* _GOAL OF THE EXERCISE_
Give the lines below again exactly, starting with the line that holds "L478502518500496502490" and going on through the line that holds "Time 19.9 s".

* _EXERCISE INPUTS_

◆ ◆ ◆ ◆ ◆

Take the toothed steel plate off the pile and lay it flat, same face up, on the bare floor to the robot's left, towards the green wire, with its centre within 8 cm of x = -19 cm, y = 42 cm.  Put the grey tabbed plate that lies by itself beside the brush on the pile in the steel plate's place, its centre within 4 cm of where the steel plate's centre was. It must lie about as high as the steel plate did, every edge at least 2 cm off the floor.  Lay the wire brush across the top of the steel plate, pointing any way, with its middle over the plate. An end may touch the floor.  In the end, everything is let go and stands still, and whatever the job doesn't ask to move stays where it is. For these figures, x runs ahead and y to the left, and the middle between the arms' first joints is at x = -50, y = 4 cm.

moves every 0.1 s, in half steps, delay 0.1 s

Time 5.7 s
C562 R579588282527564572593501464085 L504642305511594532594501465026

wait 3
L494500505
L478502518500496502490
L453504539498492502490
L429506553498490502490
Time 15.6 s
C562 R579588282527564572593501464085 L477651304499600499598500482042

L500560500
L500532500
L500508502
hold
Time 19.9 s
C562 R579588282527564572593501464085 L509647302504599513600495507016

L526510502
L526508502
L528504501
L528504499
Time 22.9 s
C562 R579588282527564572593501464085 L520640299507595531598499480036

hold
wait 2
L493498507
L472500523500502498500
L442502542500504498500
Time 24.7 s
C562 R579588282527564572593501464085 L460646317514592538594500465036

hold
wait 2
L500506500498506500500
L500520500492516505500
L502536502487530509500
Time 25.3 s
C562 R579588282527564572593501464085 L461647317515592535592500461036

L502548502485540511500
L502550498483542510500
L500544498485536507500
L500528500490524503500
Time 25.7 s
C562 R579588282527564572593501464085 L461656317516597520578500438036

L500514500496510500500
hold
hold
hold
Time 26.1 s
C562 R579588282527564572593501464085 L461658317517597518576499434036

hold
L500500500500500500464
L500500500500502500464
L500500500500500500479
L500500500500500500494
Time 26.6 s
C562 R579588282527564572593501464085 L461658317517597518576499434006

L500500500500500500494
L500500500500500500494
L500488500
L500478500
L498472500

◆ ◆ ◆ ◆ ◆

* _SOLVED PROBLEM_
L478502518500496502490
L453504539498492502490
L429506553498490502490
Time 15.6 s
C562 R579588282527564572593501464085 L477651304499600499598500482042

L500560500
L500532500
L500508502
hold
Time 19.9 s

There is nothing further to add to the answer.